Le dirigeant d'une société en liquidation judiciaire peut être condamné à supporter l'insuffisance d'actif de la société s'il a commis une ou plusieurs fautes de gestion y ayant contribué (C. com. art. L 651-2).
La cour d'appel de Paris a été appelée à rappeler que la faute de gestion doit avoir été commise avant l'ouverture de la liquidation judiciaire dans l'affaire suivante. Une SARL spécialisée dans le commerce d'œuvres d'art et de bijoux est placée en liquidation judiciaire après que son gérant et associé unique a déclaré la cessation des paiements. Reprochant notamment à ce dernier de ne pas avoir coopéré aux opérations de la procédure collective, le liquidateur le poursuit en responsabilité pour insuffisance d'actif.
La cour d'appel de Paris rejette la demande du liquidateur : le défaut de coopération avec les organes de la procédure collective étant nécessairement postérieur au jugement d'ouverture de cette procédure, il ne peut pas constituer une faute de gestion donnant lieu à responsabilité pour insuffisance d'actif.
La cour d'appel ajoute que le liquidateur, qui entendait en réalité stigmatiser les manquements du gérant dans la disparition des actifs de la société avant sa mise en liquidation judiciaire, ne démontrait aucune faute de gestion en ce sens. En effet, la cession du droit au bail opérée avant l'ouverture de la procédure par le gérant, dont il n'était pas établi qu'il en avait personnellement tiré profit, avait permis d'apurer une partie du passif de la société. Par ailleurs, le fait que le stock de la société avait, après cette cession, été entreposé dans les locaux d'une société tierce et vendu par elle pour non-paiement des factures de location de ces locaux par le gérant ne pouvait pas être imputé à ce dernier, qui s'était vivement opposé à cette vente.
A noter :
La responsabilité pour insuffisance d'actif des dirigeants ne peut concerner que leur gestion antérieure au jugement d'ouverture de la liquidation judiciaire (cf. Cass. com. 28-2-1995 n° 92-18.572 D : RJDA 5/95 n° 651 ; Cass. com. 14-3-2000 n° 97-17.753 P : RJDA 7-8/00 n° 788 ; Cass. com. 29-11-2016 n° 15-10.466 F-D : RJDA 2/17 n° 104). Elle peut être engagée à raison des fautes commises entre l'ouverture du redressement et celle de la liquidation judiciaire qui lui a succédé (Cass. com. 22-1-2020 n° 18-17.030 F-PB : RJDA 4/20 n° 231). L'arrêt commenté s'inscrit dans le droit-fil de cette jurisprudence.

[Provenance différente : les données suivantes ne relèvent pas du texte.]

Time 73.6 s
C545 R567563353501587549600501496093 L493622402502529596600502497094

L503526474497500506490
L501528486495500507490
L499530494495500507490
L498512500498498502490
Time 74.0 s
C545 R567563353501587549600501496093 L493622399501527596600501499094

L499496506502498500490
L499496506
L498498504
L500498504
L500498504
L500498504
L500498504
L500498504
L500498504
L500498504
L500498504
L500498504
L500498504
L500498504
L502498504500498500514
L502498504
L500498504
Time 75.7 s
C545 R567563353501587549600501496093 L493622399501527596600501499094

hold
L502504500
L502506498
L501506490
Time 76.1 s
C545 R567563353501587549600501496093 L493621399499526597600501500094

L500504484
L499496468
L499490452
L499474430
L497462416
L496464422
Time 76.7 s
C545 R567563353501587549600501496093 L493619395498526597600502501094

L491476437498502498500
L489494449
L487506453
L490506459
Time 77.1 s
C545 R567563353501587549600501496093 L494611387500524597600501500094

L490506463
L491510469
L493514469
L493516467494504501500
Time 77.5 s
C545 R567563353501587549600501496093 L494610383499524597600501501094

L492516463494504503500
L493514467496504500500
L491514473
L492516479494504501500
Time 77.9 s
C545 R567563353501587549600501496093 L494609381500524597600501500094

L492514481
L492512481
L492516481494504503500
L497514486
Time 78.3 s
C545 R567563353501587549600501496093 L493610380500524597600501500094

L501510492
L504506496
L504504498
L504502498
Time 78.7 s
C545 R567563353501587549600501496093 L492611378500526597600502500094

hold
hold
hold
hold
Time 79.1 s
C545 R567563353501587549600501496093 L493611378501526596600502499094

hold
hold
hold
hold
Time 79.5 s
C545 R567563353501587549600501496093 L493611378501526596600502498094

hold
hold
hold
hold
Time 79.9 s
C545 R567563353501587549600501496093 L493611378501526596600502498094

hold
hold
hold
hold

L'absence de coopération avec les organes de la liquidation peut toutefois justifier le prononcé contre lui d'une mesure de faillite personnelle ou d'interdiction de gérer, si le liquidateur prouve que cette absence est volontaire et qu'elle fait obstacle au bon déroulement de la procédure (C. com. art. L 653-5, 5° et L 653-8).